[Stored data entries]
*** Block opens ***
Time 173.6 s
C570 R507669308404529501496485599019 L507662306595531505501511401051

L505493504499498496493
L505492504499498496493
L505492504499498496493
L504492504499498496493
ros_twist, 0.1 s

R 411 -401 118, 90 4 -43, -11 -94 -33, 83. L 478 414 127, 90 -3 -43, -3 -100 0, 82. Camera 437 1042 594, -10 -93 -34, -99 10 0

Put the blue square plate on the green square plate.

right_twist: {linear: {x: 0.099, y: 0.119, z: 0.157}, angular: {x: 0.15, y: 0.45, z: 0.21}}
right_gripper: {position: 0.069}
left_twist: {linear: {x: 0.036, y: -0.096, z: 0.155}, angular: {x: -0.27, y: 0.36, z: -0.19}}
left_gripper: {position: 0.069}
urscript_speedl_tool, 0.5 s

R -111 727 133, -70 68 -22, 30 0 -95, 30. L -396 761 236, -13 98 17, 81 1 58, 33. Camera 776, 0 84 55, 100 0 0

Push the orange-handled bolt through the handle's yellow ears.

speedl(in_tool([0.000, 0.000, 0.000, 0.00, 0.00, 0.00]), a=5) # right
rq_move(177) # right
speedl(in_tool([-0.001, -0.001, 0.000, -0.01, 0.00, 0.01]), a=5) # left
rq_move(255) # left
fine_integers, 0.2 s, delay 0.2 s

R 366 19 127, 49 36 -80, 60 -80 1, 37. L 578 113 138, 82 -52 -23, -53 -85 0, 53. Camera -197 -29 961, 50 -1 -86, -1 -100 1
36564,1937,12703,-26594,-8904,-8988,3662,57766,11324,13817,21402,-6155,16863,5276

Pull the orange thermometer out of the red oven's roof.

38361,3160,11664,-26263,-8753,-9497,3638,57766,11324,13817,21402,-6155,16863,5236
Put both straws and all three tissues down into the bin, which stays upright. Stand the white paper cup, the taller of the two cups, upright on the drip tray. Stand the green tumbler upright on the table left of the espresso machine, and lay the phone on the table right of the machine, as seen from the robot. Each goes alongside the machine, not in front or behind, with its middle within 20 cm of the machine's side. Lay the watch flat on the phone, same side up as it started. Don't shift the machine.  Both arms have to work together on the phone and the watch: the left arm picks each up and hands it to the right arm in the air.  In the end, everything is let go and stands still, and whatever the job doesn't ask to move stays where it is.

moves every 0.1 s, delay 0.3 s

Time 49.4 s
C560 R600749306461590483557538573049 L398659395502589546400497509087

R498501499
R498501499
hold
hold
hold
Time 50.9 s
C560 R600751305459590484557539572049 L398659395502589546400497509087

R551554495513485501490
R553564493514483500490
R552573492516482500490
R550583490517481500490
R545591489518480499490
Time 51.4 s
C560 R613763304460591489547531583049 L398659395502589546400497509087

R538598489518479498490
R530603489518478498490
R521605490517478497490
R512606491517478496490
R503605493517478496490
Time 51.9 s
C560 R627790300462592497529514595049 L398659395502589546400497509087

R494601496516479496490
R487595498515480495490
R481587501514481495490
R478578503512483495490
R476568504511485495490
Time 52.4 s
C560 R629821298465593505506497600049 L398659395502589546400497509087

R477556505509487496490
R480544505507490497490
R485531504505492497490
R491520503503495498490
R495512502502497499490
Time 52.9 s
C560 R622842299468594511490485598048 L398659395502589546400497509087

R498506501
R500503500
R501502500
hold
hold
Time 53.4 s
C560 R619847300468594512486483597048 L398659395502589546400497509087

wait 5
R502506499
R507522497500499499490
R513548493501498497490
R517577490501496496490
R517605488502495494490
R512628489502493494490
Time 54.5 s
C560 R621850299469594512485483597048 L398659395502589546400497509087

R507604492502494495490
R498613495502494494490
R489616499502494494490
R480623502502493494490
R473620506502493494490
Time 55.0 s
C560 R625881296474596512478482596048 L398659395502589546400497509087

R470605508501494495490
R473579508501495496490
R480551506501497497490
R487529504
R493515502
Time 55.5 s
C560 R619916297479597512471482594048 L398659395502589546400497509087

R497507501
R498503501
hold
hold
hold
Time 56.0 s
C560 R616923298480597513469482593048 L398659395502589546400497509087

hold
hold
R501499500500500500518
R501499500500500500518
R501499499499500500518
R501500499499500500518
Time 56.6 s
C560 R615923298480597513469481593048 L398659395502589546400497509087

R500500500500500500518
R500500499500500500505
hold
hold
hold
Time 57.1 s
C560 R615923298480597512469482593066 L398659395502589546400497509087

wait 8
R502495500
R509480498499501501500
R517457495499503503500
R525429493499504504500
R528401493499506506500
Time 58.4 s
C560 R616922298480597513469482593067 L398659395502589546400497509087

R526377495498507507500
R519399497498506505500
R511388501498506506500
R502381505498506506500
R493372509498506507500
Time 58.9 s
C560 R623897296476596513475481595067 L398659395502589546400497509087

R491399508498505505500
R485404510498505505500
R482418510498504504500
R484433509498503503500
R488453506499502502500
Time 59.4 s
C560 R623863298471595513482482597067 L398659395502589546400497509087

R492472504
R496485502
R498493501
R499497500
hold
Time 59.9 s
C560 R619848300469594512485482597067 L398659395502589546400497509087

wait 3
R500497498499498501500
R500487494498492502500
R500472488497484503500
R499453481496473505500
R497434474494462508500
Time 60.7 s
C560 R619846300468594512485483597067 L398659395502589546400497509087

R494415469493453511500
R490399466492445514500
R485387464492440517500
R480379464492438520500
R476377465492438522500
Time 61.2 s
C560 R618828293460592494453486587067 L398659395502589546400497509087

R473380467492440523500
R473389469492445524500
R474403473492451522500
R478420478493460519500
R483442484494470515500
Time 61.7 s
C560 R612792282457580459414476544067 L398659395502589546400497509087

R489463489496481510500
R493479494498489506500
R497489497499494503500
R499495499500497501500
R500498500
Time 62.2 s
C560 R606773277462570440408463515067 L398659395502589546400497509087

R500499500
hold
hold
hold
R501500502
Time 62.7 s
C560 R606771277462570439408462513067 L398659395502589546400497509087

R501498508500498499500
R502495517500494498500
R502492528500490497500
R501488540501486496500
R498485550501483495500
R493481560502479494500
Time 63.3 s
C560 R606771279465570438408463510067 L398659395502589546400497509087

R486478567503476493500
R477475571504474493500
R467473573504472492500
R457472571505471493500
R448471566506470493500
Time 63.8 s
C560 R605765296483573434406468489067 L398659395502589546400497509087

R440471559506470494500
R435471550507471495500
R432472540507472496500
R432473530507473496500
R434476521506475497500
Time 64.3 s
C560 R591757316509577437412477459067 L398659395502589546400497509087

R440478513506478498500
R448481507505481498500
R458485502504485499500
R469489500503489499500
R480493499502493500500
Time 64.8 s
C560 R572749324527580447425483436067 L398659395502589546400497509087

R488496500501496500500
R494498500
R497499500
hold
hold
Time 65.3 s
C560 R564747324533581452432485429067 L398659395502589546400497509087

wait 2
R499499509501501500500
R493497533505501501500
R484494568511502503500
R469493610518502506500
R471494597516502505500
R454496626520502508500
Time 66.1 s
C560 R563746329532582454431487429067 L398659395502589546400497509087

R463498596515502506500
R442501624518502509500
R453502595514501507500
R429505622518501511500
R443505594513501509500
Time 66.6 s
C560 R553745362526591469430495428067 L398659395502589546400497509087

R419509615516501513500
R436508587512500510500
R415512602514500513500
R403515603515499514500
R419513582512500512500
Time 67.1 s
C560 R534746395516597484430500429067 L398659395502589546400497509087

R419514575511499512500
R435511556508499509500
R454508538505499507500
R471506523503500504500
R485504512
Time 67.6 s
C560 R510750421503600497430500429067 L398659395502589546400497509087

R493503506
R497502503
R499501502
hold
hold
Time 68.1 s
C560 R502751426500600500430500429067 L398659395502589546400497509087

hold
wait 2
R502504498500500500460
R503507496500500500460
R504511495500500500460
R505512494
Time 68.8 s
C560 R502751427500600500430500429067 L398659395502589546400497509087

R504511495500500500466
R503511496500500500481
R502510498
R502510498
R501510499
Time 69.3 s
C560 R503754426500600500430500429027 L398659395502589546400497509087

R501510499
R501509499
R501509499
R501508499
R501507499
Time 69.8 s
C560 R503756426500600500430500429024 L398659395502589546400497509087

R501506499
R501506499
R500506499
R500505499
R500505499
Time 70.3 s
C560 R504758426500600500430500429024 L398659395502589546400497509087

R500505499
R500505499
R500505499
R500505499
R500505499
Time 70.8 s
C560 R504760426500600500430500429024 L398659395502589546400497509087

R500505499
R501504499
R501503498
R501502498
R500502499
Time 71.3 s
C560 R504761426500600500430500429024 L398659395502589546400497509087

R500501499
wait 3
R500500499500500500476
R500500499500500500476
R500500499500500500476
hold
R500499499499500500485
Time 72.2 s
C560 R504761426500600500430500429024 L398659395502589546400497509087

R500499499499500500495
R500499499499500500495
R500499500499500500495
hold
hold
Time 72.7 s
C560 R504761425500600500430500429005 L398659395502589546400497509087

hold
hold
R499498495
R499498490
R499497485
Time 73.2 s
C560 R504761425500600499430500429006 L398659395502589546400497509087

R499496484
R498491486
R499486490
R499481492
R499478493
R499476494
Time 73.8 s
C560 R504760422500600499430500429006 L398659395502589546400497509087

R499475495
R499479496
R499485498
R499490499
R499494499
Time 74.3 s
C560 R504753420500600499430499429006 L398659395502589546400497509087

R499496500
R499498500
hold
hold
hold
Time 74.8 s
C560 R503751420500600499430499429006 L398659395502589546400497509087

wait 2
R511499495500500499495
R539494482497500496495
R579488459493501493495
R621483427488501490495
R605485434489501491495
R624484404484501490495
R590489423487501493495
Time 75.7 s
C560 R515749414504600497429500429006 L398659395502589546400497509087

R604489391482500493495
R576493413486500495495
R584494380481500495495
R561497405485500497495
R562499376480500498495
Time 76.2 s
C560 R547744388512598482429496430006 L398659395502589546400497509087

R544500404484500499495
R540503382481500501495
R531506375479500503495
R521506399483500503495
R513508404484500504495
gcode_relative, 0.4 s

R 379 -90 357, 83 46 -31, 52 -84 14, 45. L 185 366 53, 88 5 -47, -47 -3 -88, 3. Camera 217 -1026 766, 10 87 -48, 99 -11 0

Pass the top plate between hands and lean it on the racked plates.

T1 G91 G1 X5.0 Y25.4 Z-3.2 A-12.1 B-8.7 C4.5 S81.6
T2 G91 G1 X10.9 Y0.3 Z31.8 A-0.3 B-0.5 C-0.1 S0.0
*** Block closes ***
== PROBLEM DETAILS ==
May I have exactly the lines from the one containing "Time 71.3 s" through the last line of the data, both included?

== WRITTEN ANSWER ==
Time 71.3 s
C560 R504761426500600500430500429024 L398659395502589546400497509087

R500501499
wait 3
R500500499500500500476
R500500499500500500476
R500500499500500500476
hold
R500499499499500500485
Time 72.2 s
C560 R504761426500600500430500429024 L398659395502589546400497509087

R500499499499500500495
R500499499499500500495
R500499500499500500495
hold
hold
Time 72.7 s
C560 R504761425500600500430500429005 L398659395502589546400497509087

hold
hold
R499498495
R499498490
R499497485
Time 73.2 s
C560 R504761425500600499430500429006 L398659395502589546400497509087

R499496484
R498491486
R499486490
R499481492
R499478493
R499476494
Time 73.8 s
C560 R504760422500600499430500429006 L398659395502589546400497509087

R499475495
R499479496
R499485498
R499490499
R499494499
Time 74.3 s
C560 R504753420500600499430499429006 L398659395502589546400497509087

R499496500
R499498500
hold
hold
hold
Time 74.8 s
C560 R503751420500600499430499429006 L398659395502589546400497509087

wait 2
R511499495500500499495
R539494482497500496495
R579488459493501493495
R621483427488501490495
R605485434489501491495
R624484404484501490495
R590489423487501493495
Time 75.7 s
C560 R515749414504600497429500429006 L398659395502589546400497509087

R604489391482500493495
R576493413486500495495
R584494380481500495495
R561497405485500497495
R562499376480500498495
Time 76.2 s
C560 R547744388512598482429496430006 L398659395502589546400497509087

R544500404484500499495
R540503382481500501495
R531506375479500503495
R521506399483500503495
R513508404484500504495
gcode_relative, 0.4 s

R 379 -90 357, 83 46 -31, 52 -84 14, 45. L 185 366 53, 88 5 -47, -47 -3 -88, 3. Camera 217 -1026 766, 10 87 -48, 99 -11 0

Pass the top plate between hands and lean it on the racked plates.

T1 G91 G1 X5.0 Y25.4 Z-3.2 A-12.1 B-8.7 C4.5 S81.6
T2 G91 G1 X10.9 Y0.3 Z31.8 A-0.3 B-0.5 C-0.1 S0.0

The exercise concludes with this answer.